Por Salvador González Briceño*

A 36 años del asesinato de Buendía.

A la memoria de los periodistas asesinados en México.

Manuel Buendía Tellezgirón (quien fuera acribillado un 30 de mayo de 1984 —hace ya 36 años—, cerca de las 6 de la tarde saliendo de su oficina en la Zona Rosa de la Ciudad de México) es un ícono del periodismo mexicano.

No el primero (antes sentaron rieles periodísticas Francisco Zarco, Ignacio Ramírez, los hermanos Flores Magón, Guadalupe Posada durante los siglos XIX y principios del XX), pero sí de quienes entre los años 70 y 80 del siglo pasado se metieron a las entrañas del poder político para desnudar, en su caso desde su columna Red Privada en El Excélsior, los claroscuros del poder.

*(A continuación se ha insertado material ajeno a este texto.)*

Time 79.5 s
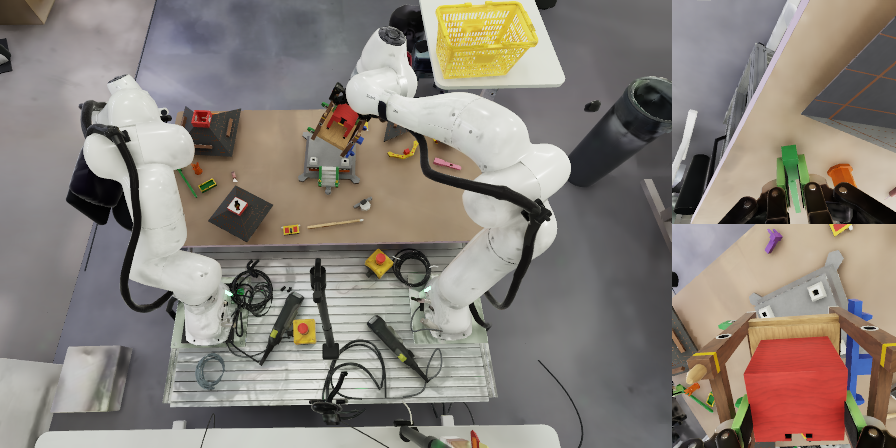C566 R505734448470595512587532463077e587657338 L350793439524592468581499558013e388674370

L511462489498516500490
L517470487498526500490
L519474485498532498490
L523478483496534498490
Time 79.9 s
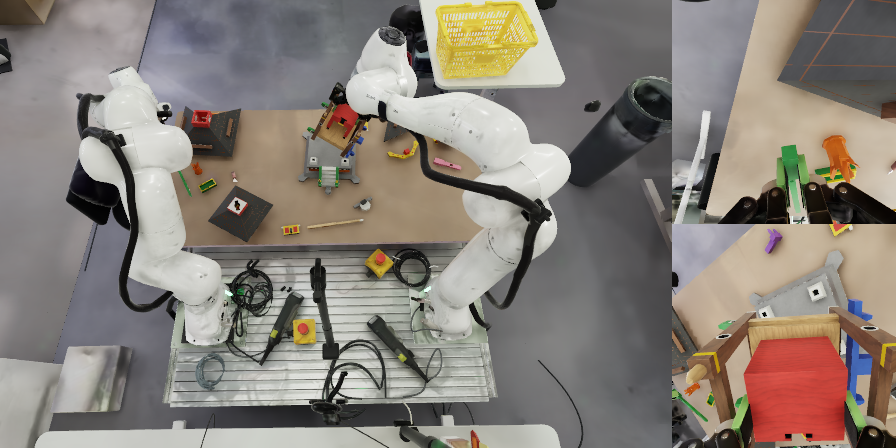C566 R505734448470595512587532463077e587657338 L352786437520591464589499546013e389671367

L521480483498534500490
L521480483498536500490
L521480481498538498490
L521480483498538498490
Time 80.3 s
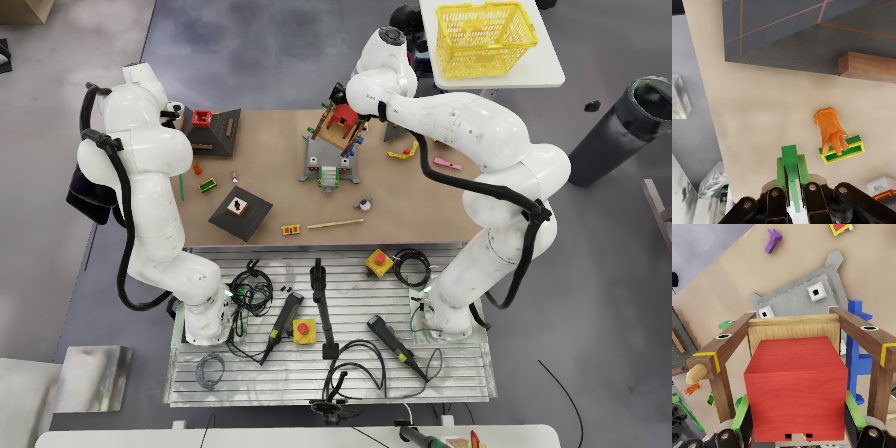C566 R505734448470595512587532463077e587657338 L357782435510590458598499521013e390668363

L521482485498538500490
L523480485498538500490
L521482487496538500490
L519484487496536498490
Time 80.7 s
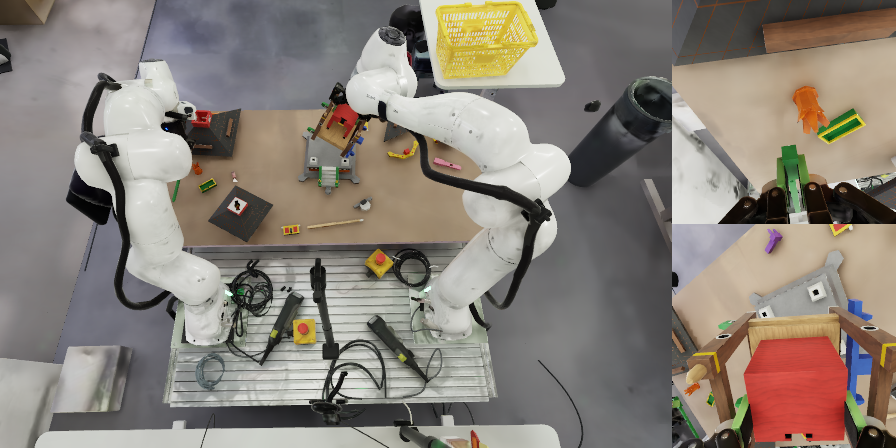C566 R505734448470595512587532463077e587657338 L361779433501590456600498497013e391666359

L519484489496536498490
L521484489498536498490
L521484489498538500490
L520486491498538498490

Pero es icónico no solamente por su sensibilidad e instinto para meterse a investigar —era clave, único (y muy mencionado), ordenado y en fichas, su archivo histórico de personalidades y noticias relevantes— actitudes y mañas de políticos encumbrados, como aquellos alentadores de la engañifa creada por el “nacionalismo revolucionario” priista cual estrategia electorera y de manipulación para perpetuarse en el poder durante décadas.

También, y principalmente, por otras dos razones:

Porque describió el trabajo sucio de las mafias enquistadas en la estructura bien articulada por el PRI, para actividades ilícitas como el narcotráfico (las bandas y su control de mercadeo, en pleno auge); como el espionaje telefónico —el servicio de inteligencia para los “amigos”— y las arbitrariedades de las corporaciones policiacas (auténticas pandillas como la propia Dirección Federal de Seguridad, DFS) de su tiempo.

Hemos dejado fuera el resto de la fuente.